Похмелье. Головокружительная охота за лекарством от болезни, в которой виноваты мы сами - Шонесси Бишоп-Столл
Шрифт:
Интервал:
Закладка:
Еще это место снискало популярность среди влюбленных в природу молодоженов: здесь они могут своими руками нарубить дров и нагреть деревянную купель прямо на террасе перед двухэтажным бревенчатым домиком. Сидя в купели и попивая местное игристое, они свысока взирают на мир, еле заметный далеко внизу. Ну, а я сюда прибыл, чтобы меня сварили в гробу и потом похоронили в стоге сена.
Где именно родилась идея купаться в Kräuter-Heubad – ванной с высушенными травами, – сказать трудно. «Да вот прямо здесь», – говорит женщина с иссиня-черными волосами и зелеными, светящимися глазами, жестом указывая на раскинувшиеся в густых сумерках горы, склоны и долины под нами. Открыв дверь, она проводит меня вниз по крутой каменной лестнице в освещенный свечами каменный подвал.

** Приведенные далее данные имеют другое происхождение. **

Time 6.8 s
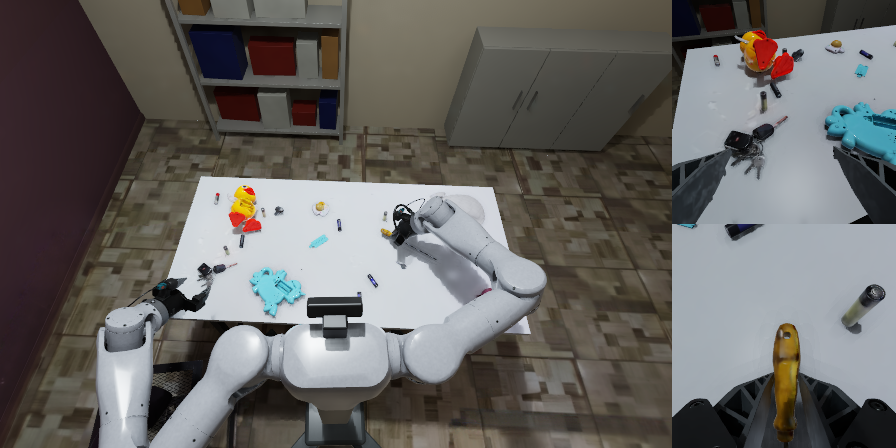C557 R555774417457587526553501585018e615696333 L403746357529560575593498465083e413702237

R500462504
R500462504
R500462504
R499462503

Перед ревущим очагом – деревянный ящик с откидной крышкой, наполненный испускающей пар водой; размером он под стать человеку. Раздеваюсь и залезаю внутрь. В закрытом состоянии крышка достает мне только до плеч, так что у меня есть возможность наблюдать, как женщина подходит к полыхающему в раскаленном очаге огню, над которым висит на цепях гигантский черный котел. В котле заваривается добрая сотня скошенных с окрестных склонов целебных трав; женщина зачерпнула из котла почти кипящую воду и вылила ее в гроб через отверстие в ногах. А я просто лежу в мерцании огня – так странно, так неожиданно пришло умиротворение, впервые за целую вечность. Закрыв глаза, залегаю в безмятежный дрейф.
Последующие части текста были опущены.